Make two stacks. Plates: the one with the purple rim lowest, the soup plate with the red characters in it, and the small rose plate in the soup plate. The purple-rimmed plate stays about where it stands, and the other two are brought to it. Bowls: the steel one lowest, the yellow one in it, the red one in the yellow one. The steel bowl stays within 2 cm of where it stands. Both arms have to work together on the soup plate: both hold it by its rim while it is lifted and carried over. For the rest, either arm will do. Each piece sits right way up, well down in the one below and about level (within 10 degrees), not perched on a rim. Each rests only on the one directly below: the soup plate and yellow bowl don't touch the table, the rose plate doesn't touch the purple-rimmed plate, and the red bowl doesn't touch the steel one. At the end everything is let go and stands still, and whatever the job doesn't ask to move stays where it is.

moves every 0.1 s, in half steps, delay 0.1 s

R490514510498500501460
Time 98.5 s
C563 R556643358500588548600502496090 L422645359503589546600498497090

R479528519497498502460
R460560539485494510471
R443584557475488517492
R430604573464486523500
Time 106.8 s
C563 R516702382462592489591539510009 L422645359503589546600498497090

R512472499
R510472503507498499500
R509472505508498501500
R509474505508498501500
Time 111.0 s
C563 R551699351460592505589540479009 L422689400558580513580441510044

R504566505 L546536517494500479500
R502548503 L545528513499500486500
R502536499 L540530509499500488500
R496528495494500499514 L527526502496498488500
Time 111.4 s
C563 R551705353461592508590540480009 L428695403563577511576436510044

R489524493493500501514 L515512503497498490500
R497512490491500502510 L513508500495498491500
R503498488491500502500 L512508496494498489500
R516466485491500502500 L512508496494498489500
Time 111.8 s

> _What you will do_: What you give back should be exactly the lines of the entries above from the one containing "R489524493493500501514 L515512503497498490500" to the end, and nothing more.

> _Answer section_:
R489524493493500501514 L515512503497498490500
R497512490491500502510 L513508500495498491500
R503498488491500502500 L512508496494498489500
R516466485491500502500 L512508496494498489500
Time 111.8 s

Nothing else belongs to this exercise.